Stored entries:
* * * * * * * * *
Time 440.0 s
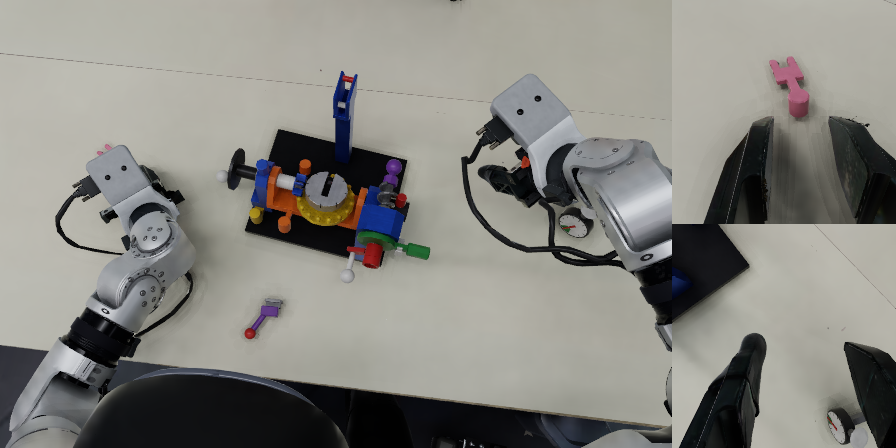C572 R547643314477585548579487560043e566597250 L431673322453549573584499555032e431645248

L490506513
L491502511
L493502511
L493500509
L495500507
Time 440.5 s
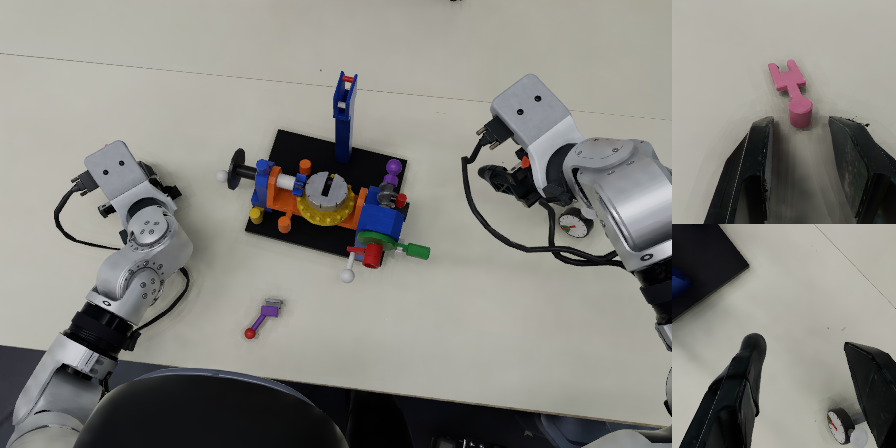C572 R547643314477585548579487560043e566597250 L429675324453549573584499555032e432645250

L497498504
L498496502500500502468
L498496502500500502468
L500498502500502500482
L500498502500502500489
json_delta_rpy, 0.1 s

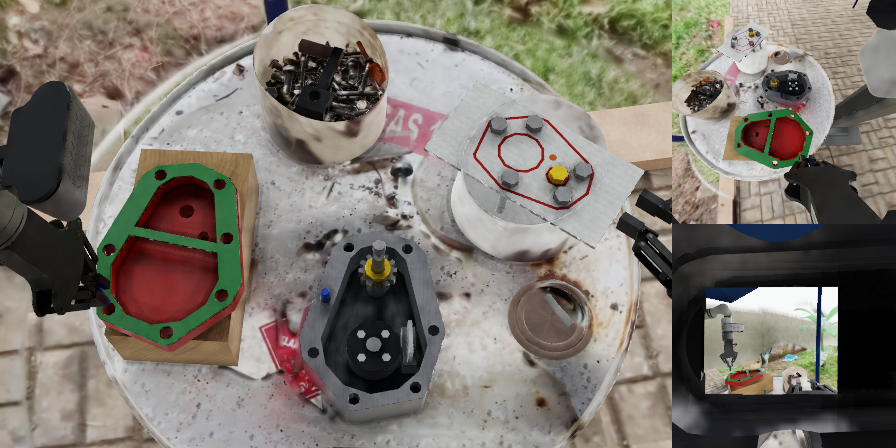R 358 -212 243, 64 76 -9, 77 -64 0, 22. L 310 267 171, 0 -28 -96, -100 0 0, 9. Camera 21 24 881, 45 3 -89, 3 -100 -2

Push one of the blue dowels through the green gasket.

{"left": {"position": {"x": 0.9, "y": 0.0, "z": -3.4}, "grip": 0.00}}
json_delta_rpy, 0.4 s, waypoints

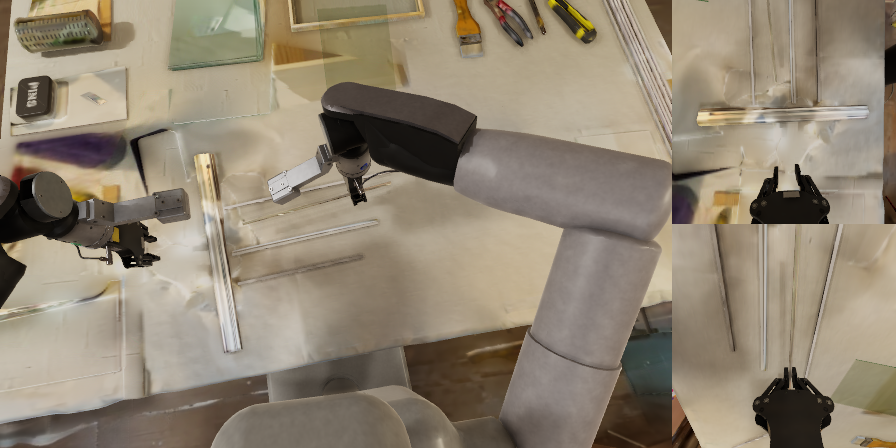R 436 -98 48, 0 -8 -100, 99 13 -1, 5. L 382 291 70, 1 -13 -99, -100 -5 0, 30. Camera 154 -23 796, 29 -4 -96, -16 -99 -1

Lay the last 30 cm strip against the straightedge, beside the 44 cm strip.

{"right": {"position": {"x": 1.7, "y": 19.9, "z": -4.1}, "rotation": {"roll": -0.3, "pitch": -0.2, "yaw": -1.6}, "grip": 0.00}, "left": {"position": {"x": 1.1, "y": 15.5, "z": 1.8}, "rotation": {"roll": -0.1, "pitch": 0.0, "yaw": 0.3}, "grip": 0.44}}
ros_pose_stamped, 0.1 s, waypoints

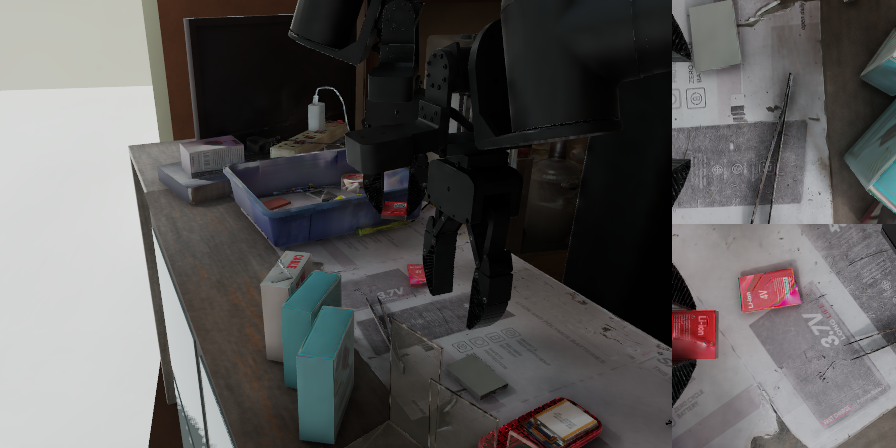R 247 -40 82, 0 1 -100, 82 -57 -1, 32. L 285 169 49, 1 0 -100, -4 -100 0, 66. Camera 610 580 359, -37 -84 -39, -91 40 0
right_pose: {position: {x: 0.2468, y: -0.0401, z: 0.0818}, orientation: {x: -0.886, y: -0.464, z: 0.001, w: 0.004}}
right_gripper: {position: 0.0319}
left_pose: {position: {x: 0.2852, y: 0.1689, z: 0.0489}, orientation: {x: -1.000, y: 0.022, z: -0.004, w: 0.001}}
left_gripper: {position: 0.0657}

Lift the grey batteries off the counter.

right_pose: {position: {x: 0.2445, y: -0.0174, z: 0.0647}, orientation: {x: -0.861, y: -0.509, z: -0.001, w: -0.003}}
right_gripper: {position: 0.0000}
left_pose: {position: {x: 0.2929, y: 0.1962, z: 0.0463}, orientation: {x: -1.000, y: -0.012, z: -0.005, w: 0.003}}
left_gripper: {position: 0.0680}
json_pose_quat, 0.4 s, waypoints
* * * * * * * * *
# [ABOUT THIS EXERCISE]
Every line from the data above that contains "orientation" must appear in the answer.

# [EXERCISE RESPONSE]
right_pose: {position: {x: 0.2468, y: -0.0401, z: 0.0818}, orientation: {x: -0.886, y: -0.464, z: 0.001, w: 0.004}}
left_pose: {position: {x: 0.2852, y: 0.1689, z: 0.0489}, orientation: {x: -1.000, y: 0.022, z: -0.004, w: 0.001}}
right_pose: {position: {x: 0.2445, y: -0.0174, z: 0.0647}, orientation: {x: -0.861, y: -0.509, z: -0.001, w: -0.003}}
left_pose: {position: {x: 0.2929, y: 0.1962, z: 0.0463}, orientation: {x: -1.000, y: -0.012, z: -0.005, w: 0.003}}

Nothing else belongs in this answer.